Luego preguntó: “¿alguien cree que Uruguay le define la política exterior a Brasil? ¿Alguien lo puede creer en serio? Entonces Brasil nos está usando, y el gobierno se está dejando usar, para un elemento que tiene que ver con la ecuación interna de Brasil: Bolsonaro está en una crisis política enorme y su prioridad absoluta fue cubrirse, apoyarse, en su aliado, que es el agro-negocio, que en Brasil es brutal, es extremadamente precario y genera relaciones laborales desastrosas y él impone la política internacional con ese interés y nos la trae al resto de la región”; como consecuencia de ello, “la industria brasilera está viéndose altamente perjudicada y entonces reaccionan la industria brasilera; la industria argentina, que depende mucho de la brasilera; y la industria uruguaya, que depende absolutamente de la argentina y la brasilera porque nosotros, en el Mercosur y en toda América del Sur, no les exportamos nada con valor agregado a China, ni a Europa, ni a Estados Unidos ni a Japón, solo nos compran materias primas”, anotó.

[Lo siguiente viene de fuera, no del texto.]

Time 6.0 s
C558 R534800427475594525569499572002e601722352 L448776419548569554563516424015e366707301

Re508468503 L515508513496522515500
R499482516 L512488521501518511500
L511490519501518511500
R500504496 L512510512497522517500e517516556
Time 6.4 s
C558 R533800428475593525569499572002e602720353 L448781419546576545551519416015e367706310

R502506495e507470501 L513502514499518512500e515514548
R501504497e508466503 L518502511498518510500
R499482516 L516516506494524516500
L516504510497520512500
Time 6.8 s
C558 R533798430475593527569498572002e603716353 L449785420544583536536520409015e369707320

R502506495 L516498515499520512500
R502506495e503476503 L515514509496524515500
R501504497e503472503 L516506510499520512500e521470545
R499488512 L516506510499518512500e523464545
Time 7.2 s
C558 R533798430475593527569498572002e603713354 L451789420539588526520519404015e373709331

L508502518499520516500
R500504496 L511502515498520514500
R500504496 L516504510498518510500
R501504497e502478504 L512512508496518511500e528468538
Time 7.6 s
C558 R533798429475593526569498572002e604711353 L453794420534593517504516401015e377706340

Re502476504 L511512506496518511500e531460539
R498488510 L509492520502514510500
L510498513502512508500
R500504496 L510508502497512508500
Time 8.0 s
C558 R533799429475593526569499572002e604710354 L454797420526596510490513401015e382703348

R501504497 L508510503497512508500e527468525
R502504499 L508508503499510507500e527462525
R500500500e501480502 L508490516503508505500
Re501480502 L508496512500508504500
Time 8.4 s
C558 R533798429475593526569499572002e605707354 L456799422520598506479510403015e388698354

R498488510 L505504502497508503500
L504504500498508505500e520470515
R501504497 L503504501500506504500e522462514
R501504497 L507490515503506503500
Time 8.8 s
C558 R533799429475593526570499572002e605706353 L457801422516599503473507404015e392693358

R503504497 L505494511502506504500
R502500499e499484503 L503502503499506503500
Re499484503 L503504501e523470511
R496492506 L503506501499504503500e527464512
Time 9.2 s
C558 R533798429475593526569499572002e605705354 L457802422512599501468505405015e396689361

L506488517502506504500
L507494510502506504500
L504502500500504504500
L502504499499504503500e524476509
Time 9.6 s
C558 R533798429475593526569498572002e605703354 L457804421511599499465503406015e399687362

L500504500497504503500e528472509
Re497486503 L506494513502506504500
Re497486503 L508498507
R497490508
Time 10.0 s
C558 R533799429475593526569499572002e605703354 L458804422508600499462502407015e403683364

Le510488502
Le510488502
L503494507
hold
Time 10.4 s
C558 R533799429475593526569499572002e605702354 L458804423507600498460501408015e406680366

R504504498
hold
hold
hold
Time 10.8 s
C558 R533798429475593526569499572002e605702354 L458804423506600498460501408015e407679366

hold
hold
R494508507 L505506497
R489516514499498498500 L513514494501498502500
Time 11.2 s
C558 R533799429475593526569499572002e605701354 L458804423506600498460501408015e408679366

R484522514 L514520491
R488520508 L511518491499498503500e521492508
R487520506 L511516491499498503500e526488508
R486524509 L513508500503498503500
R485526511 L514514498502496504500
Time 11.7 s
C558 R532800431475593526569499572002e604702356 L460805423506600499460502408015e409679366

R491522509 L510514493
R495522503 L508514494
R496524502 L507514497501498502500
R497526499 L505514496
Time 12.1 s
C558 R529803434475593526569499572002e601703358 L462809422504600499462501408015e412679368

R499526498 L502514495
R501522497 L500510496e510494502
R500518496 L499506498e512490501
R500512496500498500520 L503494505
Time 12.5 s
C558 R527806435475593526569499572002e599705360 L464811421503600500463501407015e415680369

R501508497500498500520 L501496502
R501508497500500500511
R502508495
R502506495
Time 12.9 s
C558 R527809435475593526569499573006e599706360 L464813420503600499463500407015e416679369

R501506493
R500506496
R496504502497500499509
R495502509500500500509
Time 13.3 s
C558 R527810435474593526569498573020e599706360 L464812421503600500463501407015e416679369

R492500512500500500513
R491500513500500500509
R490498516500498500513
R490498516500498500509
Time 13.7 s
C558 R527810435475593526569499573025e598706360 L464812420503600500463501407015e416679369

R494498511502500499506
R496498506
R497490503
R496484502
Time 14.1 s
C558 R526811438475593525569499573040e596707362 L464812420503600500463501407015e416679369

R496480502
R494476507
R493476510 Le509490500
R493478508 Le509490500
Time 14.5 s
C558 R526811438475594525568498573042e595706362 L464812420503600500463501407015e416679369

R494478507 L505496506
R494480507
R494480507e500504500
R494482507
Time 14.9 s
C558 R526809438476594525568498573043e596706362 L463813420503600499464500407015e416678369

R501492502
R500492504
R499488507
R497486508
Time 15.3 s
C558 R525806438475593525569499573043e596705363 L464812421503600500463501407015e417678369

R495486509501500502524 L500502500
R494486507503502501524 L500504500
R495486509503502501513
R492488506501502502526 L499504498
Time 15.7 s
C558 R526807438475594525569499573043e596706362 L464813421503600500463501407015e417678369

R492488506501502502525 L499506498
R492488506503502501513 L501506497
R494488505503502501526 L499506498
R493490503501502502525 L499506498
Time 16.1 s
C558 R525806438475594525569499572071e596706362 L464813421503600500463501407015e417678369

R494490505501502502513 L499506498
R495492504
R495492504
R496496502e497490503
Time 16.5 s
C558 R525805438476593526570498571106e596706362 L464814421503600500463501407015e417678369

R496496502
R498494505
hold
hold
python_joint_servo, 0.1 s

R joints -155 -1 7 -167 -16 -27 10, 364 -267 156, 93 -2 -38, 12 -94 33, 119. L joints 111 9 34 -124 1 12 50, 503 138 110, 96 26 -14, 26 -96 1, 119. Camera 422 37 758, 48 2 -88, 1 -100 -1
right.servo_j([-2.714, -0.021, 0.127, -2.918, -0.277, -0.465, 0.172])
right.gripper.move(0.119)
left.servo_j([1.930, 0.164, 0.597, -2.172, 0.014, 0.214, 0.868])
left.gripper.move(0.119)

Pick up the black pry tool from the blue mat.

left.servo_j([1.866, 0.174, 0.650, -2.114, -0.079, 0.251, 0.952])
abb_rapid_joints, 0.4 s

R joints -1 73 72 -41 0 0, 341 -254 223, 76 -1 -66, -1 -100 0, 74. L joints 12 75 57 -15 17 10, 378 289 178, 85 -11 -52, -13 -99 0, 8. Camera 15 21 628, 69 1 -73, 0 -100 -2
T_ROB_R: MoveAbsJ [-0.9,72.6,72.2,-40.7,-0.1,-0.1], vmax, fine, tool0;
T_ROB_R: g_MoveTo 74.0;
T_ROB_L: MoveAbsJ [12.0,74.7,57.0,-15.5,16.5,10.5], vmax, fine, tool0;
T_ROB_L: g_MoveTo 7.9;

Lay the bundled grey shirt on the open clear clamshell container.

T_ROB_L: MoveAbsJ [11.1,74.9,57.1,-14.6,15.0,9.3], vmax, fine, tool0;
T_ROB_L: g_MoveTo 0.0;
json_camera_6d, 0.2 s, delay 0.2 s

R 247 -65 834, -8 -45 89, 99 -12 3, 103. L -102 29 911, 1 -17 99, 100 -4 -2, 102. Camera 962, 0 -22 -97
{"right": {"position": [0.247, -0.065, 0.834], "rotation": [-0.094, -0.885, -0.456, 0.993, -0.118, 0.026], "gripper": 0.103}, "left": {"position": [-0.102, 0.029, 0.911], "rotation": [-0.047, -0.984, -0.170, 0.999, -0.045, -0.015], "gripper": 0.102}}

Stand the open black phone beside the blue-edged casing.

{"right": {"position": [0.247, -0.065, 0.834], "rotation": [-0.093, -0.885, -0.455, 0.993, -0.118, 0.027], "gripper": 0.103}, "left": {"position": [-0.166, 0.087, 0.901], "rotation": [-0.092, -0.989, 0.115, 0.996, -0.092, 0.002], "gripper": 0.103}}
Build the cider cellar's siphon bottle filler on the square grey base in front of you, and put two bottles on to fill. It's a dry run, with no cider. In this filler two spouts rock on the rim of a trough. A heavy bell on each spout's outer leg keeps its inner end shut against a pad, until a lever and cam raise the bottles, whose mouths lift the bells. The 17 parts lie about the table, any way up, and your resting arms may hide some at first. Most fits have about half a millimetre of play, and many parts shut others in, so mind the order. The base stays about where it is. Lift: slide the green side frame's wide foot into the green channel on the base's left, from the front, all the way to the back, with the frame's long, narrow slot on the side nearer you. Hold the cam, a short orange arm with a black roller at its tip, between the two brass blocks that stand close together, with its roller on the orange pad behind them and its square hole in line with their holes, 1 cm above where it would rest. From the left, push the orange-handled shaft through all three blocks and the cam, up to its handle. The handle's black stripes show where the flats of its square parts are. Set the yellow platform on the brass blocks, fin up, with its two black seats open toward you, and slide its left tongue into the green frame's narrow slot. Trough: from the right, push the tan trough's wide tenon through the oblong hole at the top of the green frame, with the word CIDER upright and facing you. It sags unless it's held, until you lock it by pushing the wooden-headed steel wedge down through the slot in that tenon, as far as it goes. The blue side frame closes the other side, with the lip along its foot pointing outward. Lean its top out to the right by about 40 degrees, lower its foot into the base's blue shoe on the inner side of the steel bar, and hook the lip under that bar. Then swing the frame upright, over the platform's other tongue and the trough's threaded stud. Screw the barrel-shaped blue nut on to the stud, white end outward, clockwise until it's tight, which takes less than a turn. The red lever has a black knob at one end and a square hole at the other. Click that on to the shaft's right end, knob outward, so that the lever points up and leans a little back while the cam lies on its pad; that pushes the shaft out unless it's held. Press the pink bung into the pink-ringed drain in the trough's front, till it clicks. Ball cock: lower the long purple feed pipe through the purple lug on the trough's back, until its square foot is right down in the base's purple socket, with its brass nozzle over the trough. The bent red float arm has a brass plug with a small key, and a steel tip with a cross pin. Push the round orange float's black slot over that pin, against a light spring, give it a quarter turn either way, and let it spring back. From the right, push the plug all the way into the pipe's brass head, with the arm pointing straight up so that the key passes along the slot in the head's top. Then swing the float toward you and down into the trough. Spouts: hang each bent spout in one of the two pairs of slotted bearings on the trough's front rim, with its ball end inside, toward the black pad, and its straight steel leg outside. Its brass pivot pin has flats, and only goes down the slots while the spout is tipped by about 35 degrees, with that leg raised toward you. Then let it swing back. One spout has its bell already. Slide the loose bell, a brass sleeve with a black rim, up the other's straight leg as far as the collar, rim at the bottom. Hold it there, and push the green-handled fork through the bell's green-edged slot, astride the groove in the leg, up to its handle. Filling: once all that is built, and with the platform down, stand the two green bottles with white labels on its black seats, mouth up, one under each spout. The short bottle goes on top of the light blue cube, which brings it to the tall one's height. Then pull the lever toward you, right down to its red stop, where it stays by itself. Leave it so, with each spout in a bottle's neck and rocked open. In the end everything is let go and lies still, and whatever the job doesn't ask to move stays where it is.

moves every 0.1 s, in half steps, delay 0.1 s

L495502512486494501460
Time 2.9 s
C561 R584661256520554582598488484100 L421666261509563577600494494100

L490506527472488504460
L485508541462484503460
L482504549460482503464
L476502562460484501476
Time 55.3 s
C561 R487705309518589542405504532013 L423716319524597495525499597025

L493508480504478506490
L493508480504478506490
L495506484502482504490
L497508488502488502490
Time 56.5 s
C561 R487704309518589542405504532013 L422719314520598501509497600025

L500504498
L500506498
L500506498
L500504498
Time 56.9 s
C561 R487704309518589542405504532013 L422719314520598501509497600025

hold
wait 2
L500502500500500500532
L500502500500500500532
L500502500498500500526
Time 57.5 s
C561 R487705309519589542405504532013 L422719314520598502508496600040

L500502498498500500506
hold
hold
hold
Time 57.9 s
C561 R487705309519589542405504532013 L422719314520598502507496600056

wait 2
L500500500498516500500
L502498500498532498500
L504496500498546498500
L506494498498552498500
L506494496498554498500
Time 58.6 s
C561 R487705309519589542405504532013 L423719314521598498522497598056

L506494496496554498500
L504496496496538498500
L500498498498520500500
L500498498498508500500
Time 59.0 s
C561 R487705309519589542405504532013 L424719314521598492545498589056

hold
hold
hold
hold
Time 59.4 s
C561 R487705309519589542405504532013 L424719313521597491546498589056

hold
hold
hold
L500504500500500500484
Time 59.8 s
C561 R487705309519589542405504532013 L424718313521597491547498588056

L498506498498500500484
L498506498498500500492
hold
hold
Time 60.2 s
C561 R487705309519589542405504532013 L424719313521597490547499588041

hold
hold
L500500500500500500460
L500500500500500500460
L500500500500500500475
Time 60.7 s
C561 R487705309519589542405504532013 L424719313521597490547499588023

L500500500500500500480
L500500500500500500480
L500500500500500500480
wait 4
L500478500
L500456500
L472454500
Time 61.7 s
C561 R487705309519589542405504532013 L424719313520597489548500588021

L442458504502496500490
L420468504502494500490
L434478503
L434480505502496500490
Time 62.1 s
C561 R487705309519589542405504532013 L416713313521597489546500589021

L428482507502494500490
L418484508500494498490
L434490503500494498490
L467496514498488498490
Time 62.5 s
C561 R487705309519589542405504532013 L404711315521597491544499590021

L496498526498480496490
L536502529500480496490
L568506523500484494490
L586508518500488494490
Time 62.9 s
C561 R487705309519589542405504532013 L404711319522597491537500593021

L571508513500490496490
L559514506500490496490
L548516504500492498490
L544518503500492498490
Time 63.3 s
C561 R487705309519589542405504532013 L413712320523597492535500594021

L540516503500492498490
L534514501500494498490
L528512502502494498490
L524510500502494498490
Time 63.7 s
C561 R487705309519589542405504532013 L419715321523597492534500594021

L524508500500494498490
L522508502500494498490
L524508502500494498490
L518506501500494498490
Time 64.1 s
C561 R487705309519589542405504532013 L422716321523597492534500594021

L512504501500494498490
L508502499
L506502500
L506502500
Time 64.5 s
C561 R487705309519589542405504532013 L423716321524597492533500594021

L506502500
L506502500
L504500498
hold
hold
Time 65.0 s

De ahí que “si queremos desarrollar esos sectores, que son los únicos que nos permitirían mejorar la calidad de empleo, tecnológica, de capacitación, de salarios, de condiciones de trabajo, necesitamos proteger a esos sectores; y la baja del Arancel Externo Común unilateral del Mercosur, que es lo que propone Brasil, y la flexibilización de la negociación, debilitan mucho la transformación de nuestra región en términos de valor agregado; y eso solo se puede hacer con fuerza, con tamaño, con mercado, esa es la diferencia entre ser 3 millones y medio de personas en un mercado a ser 300 millones como es el Mercosur, que es la quinta economía del mundo; entonces, tres mentiras, tres fantasías que se presentan como argumento para hacer algo que es muy peligroso, que es poner en riesgo la continuidad del Mercosur”.